Tiga hakim menolak petisi ByteDance untuk membatalkan undang-undang yang dapat melarang TikTok di AS. Pada hari Jumat, Waktu New York melaporkan bahwa hakim menguatkan undang-undang baru, yang mengharuskan perusahaan untuk menjual aplikasi tersebut ke perusahaan non-Tiongkok paling lambat tanggal 19 Januari atau menghadapi larangan.
ByteDance berpendapat bahwa undang-undang tersebut secara tidak adil menargetkan TikTok dan larangan tersebut akan melanggar hak Amandemen Pertama pengguna. Perusahaan mengatakan penjualan tidak mungkin dilakukan karena pemerintah Tiongkok akan memblokirnya. Pada tahun 2020, negara ini memperbarui peraturan pengendalian ekspor untuk memberikan lebih banyak suara mengenai potensi transaksi.

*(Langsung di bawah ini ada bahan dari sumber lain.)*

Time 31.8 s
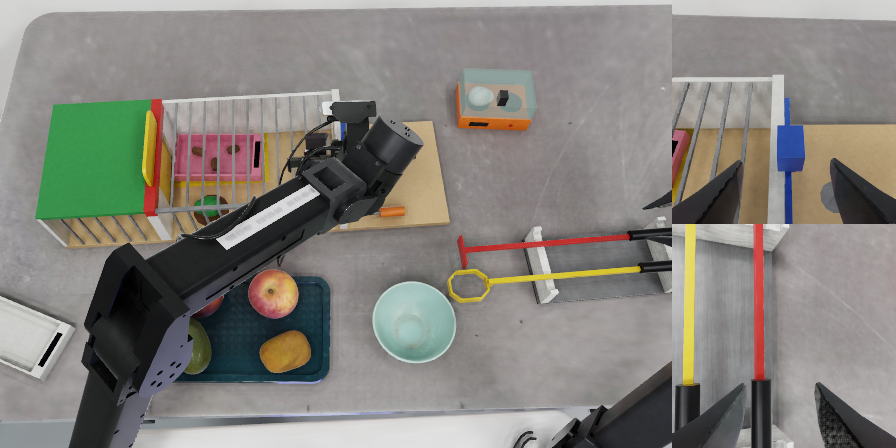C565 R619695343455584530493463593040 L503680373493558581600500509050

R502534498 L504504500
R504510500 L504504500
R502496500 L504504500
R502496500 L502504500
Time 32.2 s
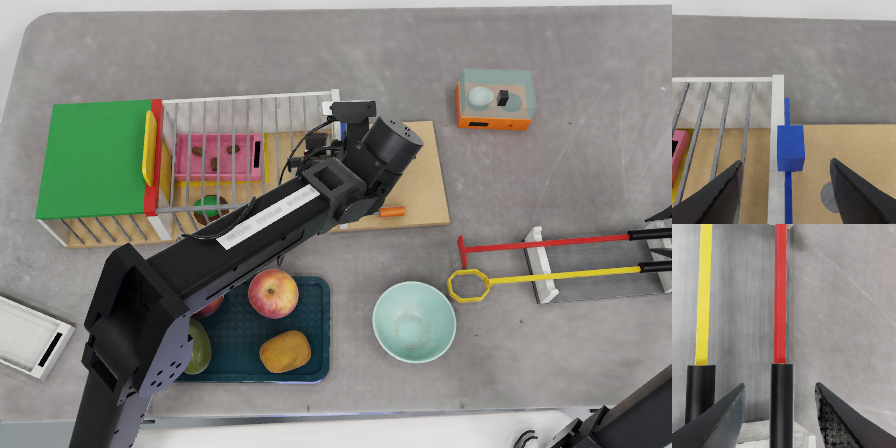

Dalam pernyataannya kepada Engadget, Electronic Frontier Foundation (EFF) mengaku kecewa dengan keputusan tersebut. “Membatasi kebebasan arus informasi, bahkan dari pihak asing, pada dasarnya tidak demokratis,” tulis juru bicara EFF. “Sampai saat ini, AS telah memperjuangkan kebebasan arus informasi dan memperingatkan negara-negara lain ketika mereka menutup akses internet atau melarang alat komunikasi online seperti aplikasi media sosial.”
Pilihan ByteDance dalam hal ini termasuk mengajukan banding ke Mahkamah Agung AS (walaupun tidak ada jaminan bahwa mereka akan menangani kasus ini) atau berharap Presiden terpilih Donald Trump menepati janjinya untuk “memenuhi” rencana penyelamatan aplikasi. ByteDance pada hari Jumat menyatakan bahwa keputusan tersebut sama saja dengan penyensoran, dengan mengatakan pihaknya mengharapkan Mahkamah Agung untuk melindungi “hak orang Amerika atas kebebasan berpendapat.”